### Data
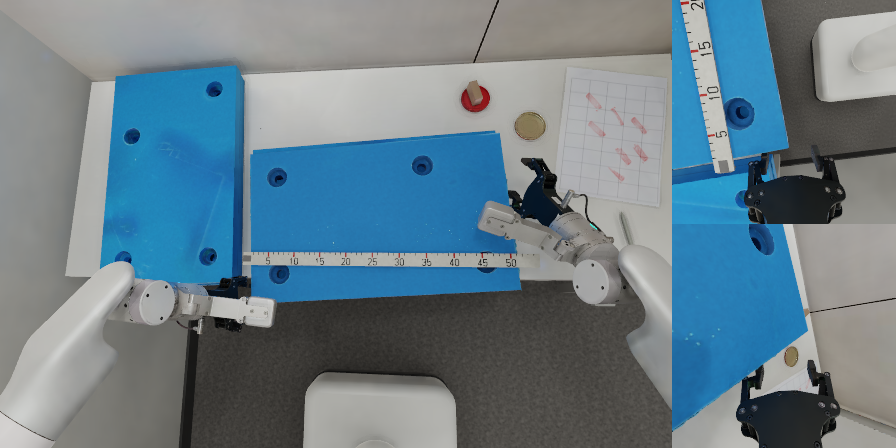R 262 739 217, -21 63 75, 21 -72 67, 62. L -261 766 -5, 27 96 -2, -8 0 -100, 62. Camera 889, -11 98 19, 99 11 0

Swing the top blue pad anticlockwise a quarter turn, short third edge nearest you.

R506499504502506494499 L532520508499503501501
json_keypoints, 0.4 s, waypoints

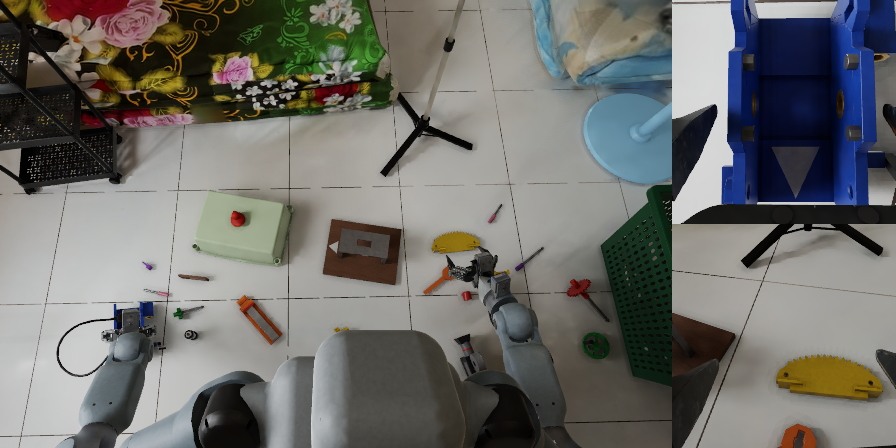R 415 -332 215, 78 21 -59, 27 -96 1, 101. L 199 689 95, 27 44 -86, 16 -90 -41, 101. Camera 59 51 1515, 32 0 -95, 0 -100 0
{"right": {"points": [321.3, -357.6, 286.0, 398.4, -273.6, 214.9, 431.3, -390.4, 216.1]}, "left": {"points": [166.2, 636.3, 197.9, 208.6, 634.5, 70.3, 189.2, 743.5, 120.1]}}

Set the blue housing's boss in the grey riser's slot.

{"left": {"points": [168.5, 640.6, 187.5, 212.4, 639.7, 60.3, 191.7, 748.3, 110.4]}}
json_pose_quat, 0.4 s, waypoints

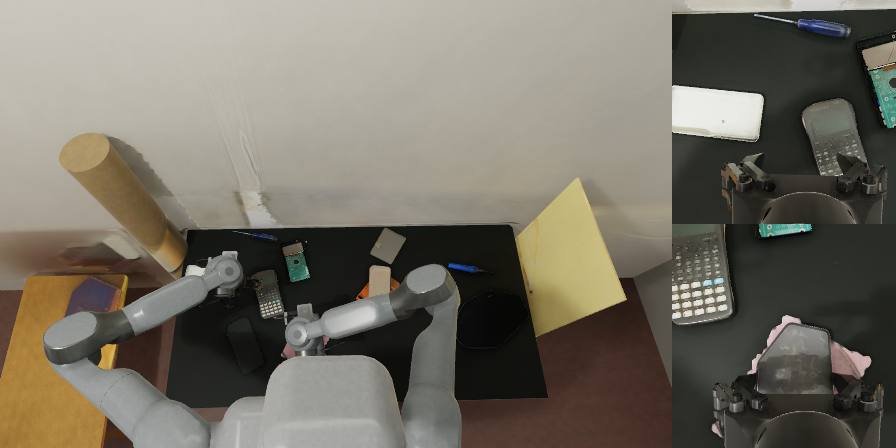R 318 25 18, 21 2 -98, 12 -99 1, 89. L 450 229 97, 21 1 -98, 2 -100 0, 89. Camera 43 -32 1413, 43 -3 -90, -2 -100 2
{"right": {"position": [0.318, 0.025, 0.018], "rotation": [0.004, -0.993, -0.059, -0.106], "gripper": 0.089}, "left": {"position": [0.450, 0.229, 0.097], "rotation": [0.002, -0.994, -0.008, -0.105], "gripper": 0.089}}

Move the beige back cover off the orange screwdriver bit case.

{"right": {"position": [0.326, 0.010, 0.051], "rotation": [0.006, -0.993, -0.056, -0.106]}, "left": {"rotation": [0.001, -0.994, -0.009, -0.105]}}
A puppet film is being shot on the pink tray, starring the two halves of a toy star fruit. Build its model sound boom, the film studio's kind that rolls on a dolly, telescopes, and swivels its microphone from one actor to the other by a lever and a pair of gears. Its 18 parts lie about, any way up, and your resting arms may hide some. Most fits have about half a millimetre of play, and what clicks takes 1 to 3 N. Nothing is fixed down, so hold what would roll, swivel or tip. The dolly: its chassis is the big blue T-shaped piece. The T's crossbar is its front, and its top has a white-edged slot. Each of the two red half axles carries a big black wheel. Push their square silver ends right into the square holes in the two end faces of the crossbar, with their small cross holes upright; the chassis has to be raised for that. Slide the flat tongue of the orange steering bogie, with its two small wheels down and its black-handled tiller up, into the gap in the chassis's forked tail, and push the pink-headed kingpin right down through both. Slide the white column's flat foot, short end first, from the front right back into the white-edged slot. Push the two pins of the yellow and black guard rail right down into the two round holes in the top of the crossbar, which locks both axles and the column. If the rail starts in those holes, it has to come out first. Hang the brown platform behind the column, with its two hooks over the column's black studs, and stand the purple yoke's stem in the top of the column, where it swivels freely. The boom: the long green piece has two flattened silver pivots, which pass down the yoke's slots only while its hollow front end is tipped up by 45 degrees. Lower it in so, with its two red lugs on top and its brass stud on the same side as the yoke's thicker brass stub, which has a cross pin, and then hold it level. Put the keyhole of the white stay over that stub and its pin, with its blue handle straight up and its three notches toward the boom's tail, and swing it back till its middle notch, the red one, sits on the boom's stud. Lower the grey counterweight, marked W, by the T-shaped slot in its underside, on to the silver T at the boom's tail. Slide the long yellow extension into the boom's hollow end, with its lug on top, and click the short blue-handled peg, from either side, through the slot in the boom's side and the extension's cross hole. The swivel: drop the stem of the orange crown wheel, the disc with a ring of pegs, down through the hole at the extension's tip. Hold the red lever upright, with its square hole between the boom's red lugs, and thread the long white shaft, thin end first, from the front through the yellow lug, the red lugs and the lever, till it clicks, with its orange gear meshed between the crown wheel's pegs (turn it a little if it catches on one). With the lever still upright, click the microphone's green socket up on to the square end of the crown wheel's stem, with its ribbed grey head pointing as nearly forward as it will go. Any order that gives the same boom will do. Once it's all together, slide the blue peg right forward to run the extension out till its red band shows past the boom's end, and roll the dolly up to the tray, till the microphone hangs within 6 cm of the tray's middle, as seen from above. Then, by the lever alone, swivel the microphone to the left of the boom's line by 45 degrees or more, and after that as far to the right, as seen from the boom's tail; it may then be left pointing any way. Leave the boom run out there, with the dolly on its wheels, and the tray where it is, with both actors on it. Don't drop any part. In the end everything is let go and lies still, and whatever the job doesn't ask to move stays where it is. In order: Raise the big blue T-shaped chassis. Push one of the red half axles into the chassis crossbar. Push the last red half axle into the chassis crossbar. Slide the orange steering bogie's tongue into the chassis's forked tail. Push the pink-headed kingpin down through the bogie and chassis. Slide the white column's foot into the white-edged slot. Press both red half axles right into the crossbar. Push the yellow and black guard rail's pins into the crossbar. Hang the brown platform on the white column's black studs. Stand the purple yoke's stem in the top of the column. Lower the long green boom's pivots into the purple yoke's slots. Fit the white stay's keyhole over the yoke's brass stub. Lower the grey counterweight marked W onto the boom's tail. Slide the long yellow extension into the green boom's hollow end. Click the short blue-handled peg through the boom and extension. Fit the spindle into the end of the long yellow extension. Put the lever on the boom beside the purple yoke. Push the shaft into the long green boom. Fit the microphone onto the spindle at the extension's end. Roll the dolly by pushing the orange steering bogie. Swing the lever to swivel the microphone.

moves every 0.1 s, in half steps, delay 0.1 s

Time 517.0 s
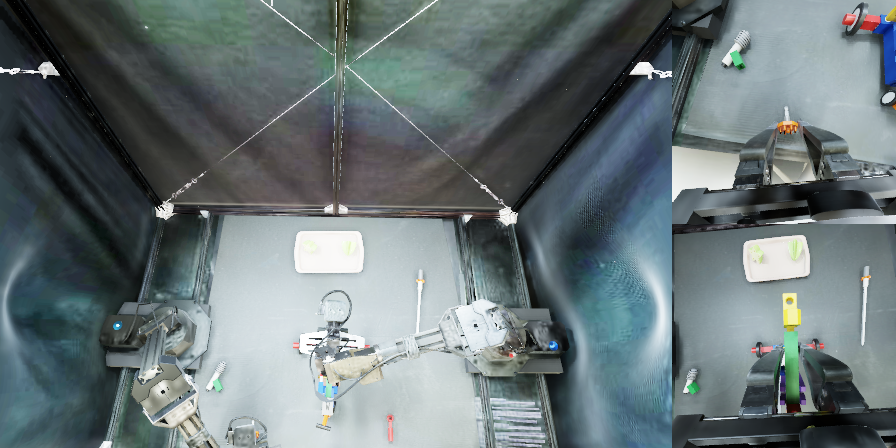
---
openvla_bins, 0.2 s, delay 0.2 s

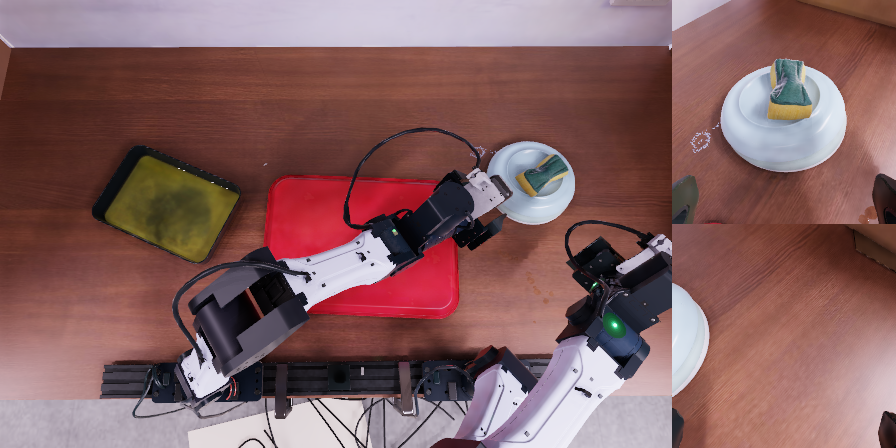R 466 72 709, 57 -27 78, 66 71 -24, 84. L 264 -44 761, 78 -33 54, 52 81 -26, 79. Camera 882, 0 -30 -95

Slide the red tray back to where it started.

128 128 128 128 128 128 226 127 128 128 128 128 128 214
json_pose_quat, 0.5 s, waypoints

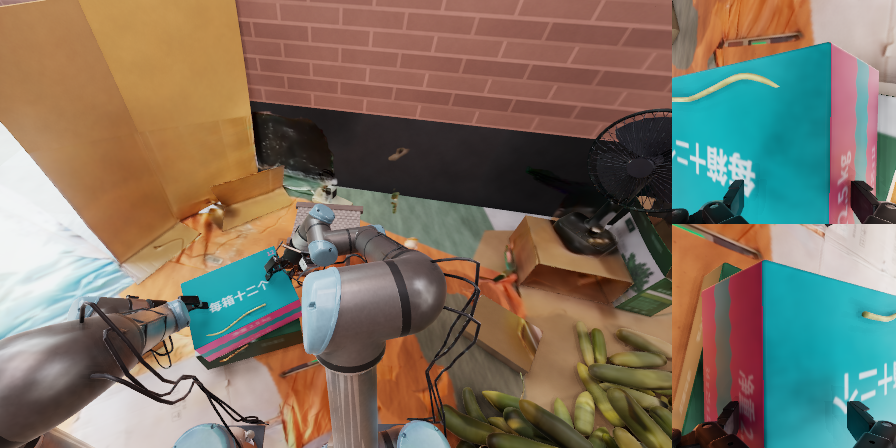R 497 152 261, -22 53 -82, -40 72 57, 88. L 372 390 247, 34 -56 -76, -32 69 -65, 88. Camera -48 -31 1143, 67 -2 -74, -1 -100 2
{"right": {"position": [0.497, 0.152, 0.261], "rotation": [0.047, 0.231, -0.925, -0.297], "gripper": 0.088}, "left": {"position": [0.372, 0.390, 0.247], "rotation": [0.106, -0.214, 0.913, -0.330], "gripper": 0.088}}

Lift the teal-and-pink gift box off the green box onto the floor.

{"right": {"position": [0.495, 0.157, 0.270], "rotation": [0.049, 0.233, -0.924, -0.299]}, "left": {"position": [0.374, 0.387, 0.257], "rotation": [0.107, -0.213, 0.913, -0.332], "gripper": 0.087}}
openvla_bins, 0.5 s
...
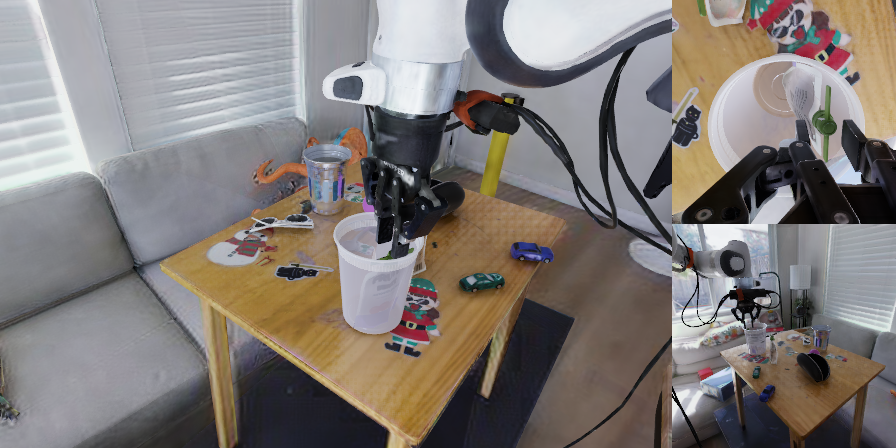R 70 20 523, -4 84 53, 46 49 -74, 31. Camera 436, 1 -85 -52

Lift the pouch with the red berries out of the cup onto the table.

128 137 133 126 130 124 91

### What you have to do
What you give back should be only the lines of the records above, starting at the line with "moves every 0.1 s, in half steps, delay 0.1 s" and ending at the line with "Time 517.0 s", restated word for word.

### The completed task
moves every 0.1 s, in half steps, delay 0.1 s

Time 517.0 s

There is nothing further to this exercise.